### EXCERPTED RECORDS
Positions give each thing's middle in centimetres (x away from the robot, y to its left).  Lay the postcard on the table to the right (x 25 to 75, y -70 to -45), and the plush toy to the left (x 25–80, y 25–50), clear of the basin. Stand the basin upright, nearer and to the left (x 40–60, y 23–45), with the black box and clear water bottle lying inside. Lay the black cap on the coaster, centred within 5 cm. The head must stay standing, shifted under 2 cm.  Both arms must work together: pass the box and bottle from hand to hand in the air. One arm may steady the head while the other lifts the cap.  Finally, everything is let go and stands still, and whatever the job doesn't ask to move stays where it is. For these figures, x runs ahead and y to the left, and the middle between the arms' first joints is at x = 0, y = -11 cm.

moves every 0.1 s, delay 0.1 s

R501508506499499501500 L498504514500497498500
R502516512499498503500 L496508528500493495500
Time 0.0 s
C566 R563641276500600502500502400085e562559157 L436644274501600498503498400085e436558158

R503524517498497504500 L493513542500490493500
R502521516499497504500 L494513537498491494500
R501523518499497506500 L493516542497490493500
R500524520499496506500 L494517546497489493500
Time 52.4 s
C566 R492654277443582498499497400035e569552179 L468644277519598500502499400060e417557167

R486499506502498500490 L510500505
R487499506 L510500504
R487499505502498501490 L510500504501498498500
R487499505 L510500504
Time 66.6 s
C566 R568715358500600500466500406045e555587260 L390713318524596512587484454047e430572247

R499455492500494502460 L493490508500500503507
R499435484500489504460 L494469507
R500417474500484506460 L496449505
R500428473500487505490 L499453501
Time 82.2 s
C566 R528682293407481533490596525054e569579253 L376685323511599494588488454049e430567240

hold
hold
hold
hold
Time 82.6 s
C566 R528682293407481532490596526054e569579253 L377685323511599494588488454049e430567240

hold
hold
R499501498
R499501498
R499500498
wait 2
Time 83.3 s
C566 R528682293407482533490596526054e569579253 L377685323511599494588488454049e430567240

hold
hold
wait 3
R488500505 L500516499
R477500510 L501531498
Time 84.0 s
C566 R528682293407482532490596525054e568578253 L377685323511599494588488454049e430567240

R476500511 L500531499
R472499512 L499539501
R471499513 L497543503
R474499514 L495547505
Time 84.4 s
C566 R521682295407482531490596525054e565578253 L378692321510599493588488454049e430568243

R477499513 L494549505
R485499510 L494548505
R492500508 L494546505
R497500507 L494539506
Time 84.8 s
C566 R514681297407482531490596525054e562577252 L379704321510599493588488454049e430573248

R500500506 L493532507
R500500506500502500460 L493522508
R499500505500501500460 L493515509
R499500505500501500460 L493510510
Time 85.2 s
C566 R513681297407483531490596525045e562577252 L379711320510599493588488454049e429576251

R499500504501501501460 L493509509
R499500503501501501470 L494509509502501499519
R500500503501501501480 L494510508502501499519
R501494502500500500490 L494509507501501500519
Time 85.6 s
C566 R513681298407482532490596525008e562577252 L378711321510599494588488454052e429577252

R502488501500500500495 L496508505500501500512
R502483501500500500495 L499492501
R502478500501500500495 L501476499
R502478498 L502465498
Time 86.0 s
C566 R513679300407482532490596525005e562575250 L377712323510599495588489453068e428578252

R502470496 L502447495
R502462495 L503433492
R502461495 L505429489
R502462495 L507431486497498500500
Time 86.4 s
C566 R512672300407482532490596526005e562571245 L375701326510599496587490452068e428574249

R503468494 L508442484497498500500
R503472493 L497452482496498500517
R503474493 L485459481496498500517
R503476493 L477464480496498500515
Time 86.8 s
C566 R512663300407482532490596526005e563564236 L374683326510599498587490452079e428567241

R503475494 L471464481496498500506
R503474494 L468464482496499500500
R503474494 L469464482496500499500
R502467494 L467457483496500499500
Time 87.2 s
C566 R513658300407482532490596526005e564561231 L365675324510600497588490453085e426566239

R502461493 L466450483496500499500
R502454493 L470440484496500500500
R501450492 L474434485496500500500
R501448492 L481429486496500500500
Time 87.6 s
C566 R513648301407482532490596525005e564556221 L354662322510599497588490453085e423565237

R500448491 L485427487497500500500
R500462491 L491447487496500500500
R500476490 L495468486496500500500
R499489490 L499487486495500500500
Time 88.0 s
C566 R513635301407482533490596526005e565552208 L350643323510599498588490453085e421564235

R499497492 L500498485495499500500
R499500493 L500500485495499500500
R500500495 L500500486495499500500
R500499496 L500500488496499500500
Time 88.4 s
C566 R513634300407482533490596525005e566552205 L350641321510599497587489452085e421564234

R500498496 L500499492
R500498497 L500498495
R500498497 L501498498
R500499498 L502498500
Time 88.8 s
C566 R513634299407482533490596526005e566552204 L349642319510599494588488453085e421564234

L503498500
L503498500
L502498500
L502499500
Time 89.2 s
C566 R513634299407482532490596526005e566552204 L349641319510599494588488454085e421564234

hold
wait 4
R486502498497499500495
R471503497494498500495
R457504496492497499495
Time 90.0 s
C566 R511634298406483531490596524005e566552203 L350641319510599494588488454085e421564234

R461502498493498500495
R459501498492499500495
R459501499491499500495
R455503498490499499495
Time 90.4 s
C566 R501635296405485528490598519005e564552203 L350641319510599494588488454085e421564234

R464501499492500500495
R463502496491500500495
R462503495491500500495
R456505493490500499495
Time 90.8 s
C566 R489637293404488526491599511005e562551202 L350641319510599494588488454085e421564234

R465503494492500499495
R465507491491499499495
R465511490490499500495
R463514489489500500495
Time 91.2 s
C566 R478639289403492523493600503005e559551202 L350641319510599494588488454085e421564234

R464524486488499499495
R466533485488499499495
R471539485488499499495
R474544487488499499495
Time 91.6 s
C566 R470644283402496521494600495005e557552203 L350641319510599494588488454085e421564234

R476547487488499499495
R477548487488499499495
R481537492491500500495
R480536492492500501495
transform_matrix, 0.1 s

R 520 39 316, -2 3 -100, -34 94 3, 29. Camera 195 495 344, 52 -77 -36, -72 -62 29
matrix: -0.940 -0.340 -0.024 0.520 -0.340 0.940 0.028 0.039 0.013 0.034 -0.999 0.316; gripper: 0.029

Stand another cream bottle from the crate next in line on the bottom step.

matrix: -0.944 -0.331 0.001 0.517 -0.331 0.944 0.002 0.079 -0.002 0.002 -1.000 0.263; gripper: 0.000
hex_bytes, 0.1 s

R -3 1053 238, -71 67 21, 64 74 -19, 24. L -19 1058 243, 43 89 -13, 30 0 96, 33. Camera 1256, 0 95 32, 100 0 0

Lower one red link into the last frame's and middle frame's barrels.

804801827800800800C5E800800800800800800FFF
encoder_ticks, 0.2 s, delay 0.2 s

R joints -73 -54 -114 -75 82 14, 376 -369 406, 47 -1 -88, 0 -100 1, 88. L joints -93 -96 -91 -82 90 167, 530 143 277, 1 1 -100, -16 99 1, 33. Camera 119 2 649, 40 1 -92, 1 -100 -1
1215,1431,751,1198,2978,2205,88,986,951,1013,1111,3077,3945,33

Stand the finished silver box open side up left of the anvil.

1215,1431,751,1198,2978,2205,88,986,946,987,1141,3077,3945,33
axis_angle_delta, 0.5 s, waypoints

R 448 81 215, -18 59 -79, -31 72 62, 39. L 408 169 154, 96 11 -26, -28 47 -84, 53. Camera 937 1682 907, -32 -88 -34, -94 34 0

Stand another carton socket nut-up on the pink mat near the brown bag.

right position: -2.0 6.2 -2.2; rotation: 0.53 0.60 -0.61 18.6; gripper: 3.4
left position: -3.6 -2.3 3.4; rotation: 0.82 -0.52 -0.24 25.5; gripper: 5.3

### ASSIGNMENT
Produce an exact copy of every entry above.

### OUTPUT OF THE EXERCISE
Positions give each thing's middle in centimetres (x away from the robot, y to its left).  Lay the postcard on the table to the right (x 25 to 75, y -70 to -45), and the plush toy to the left (x 25–80, y 25–50), clear of the basin. Stand the basin upright, nearer and to the left (x 40–60, y 23–45), with the black box and clear water bottle lying inside. Lay the black cap on the coaster, centred within 5 cm. The head must stay standing, shifted under 2 cm.  Both arms must work together: pass the box and bottle from hand to hand in the air. One arm may steady the head while the other lifts the cap.  Finally, everything is let go and stands still, and whatever the job doesn't ask to move stays where it is. For these figures, x runs ahead and y to the left, and the middle between the arms' first joints is at x = 0, y = -11 cm.

moves every 0.1 s, delay 0.1 s

R501508506499499501500 L498504514500497498500
R502516512499498503500 L496508528500493495500
Time 0.0 s
C566 R563641276500600502500502400085e562559157 L436644274501600498503498400085e436558158

R503524517498497504500 L493513542500490493500
R502521516499497504500 L494513537498491494500
R501523518499497506500 L493516542497490493500
R500524520499496506500 L494517546497489493500
Time 52.4 s
C566 R492654277443582498499497400035e569552179 L468644277519598500502499400060e417557167

R486499506502498500490 L510500505
R487499506 L510500504
R487499505502498501490 L510500504501498498500
R487499505 L510500504
Time 66.6 s
C566 R568715358500600500466500406045e555587260 L390713318524596512587484454047e430572247

R499455492500494502460 L493490508500500503507
R499435484500489504460 L494469507
R500417474500484506460 L496449505
R500428473500487505490 L499453501
Time 82.2 s
C566 R528682293407481533490596525054e569579253 L376685323511599494588488454049e430567240

hold
hold
hold
hold
Time 82.6 s
C566 R528682293407481532490596526054e569579253 L377685323511599494588488454049e430567240

hold
hold
R499501498
R499501498
R499500498
wait 2
Time 83.3 s
C566 R528682293407482533490596526054e569579253 L377685323511599494588488454049e430567240

hold
hold
wait 3
R488500505 L500516499
R477500510 L501531498
Time 84.0 s
C566 R528682293407482532490596525054e568578253 L377685323511599494588488454049e430567240

R476500511 L500531499
R472499512 L499539501
R471499513 L497543503
R474499514 L495547505
Time 84.4 s
C566 R521682295407482531490596525054e565578253 L378692321510599493588488454049e430568243

R477499513 L494549505
R485499510 L494548505
R492500508 L494546505
R497500507 L494539506
Time 84.8 s
C566 R514681297407482531490596525054e562577252 L379704321510599493588488454049e430573248

R500500506 L493532507
R500500506500502500460 L493522508
R499500505500501500460 L493515509
R499500505500501500460 L493510510
Time 85.2 s
C566 R513681297407483531490596525045e562577252 L379711320510599493588488454049e429576251

R499500504501501501460 L493509509
R499500503501501501470 L494509509502501499519
R500500503501501501480 L494510508502501499519
R501494502500500500490 L494509507501501500519
Time 85.6 s
C566 R513681298407482532490596525008e562577252 L378711321510599494588488454052e429577252

R502488501500500500495 L496508505500501500512
R502483501500500500495 L499492501
R502478500501500500495 L501476499
R502478498 L502465498
Time 86.0 s
C566 R513679300407482532490596525005e562575250 L377712323510599495588489453068e428578252

R502470496 L502447495
R502462495 L503433492
R502461495 L505429489
R502462495 L507431486497498500500
Time 86.4 s
C566 R512672300407482532490596526005e562571245 L375701326510599496587490452068e428574249

R503468494 L508442484497498500500
R503472493 L497452482496498500517
R503474493 L485459481496498500517
R503476493 L477464480496498500515
Time 86.8 s
C566 R512663300407482532490596526005e563564236 L374683326510599498587490452079e428567241

R503475494 L471464481496498500506
R503474494 L468464482496499500500
R503474494 L469464482496500499500
R502467494 L467457483496500499500
Time 87.2 s
C566 R513658300407482532490596526005e564561231 L365675324510600497588490453085e426566239

R502461493 L466450483496500499500
R502454493 L470440484496500500500
R501450492 L474434485496500500500
R501448492 L481429486496500500500
Time 87.6 s
C566 R513648301407482532490596525005e564556221 L354662322510599497588490453085e423565237

R500448491 L485427487497500500500
R500462491 L491447487496500500500
R500476490 L495468486496500500500
R499489490 L499487486495500500500
Time 88.0 s
C566 R513635301407482533490596526005e565552208 L350643323510599498588490453085e421564235

R499497492 L500498485495499500500
R499500493 L500500485495499500500
R500500495 L500500486495499500500
R500499496 L500500488496499500500
Time 88.4 s
C566 R513634300407482533490596525005e566552205 L350641321510599497587489452085e421564234

R500498496 L500499492
R500498497 L500498495
R500498497 L501498498
R500499498 L502498500
Time 88.8 s
C566 R513634299407482533490596526005e566552204 L349642319510599494588488453085e421564234

L503498500
L503498500
L502498500
L502499500
Time 89.2 s
C566 R513634299407482532490596526005e566552204 L349641319510599494588488454085e421564234

hold
wait 4
R486502498497499500495
R471503497494498500495
R457504496492497499495
Time 90.0 s
C566 R511634298406483531490596524005e566552203 L350641319510599494588488454085e421564234

R461502498493498500495
R459501498492499500495
R459501499491499500495
R455503498490499499495
Time 90.4 s
C566 R501635296405485528490598519005e564552203 L350641319510599494588488454085e421564234

R464501499492500500495
R463502496491500500495
R462503495491500500495
R456505493490500499495
Time 90.8 s
C566 R489637293404488526491599511005e562551202 L350641319510599494588488454085e421564234

R465503494492500499495
R465507491491499499495
R465511490490499500495
R463514489489500500495
Time 91.2 s
C566 R478639289403492523493600503005e559551202 L350641319510599494588488454085e421564234

R464524486488499499495
R466533485488499499495
R471539485488499499495
R474544487488499499495
Time 91.6 s
C566 R470644283402496521494600495005e557552203 L350641319510599494588488454085e421564234

R476547487488499499495
R477548487488499499495
R481537492491500500495
R480536492492500501495
transform_matrix, 0.1 s

R 520 39 316, -2 3 -100, -34 94 3, 29. Camera 195 495 344, 52 -77 -36, -72 -62 29
matrix: -0.940 -0.340 -0.024 0.520 -0.340 0.940 0.028 0.039 0.013 0.034 -0.999 0.316; gripper: 0.029

Stand another cream bottle from the crate next in line on the bottom step.

matrix: -0.944 -0.331 0.001 0.517 -0.331 0.944 0.002 0.079 -0.002 0.002 -1.000 0.263; gripper: 0.000
hex_bytes, 0.1 s

R -3 1053 238, -71 67 21, 64 74 -19, 24. L -19 1058 243, 43 89 -13, 30 0 96, 33. Camera 1256, 0 95 32, 100 0 0

Lower one red link into the last frame's and middle frame's barrels.

804801827800800800C5E800800800800800800FFF
encoder_ticks, 0.2 s, delay 0.2 s

R joints -73 -54 -114 -75 82 14, 376 -369 406, 47 -1 -88, 0 -100 1, 88. L joints -93 -96 -91 -82 90 167, 530 143 277, 1 1 -100, -16 99 1, 33. Camera 119 2 649, 40 1 -92, 1 -100 -1
1215,1431,751,1198,2978,2205,88,986,951,1013,1111,3077,3945,33

Stand the finished silver box open side up left of the anvil.

1215,1431,751,1198,2978,2205,88,986,946,987,1141,3077,3945,33
axis_angle_delta, 0.5 s, waypoints

R 448 81 215, -18 59 -79, -31 72 62, 39. L 408 169 154, 96 11 -26, -28 47 -84, 53. Camera 937 1682 907, -32 -88 -34, -94 34 0

Stand another carton socket nut-up on the pink mat near the brown bag.

right position: -2.0 6.2 -2.2; rotation: 0.53 0.60 -0.61 18.6; gripper: 3.4
left position: -3.6 -2.3 3.4; rotation: 0.82 -0.52 -0.24 25.5; gripper: 5.3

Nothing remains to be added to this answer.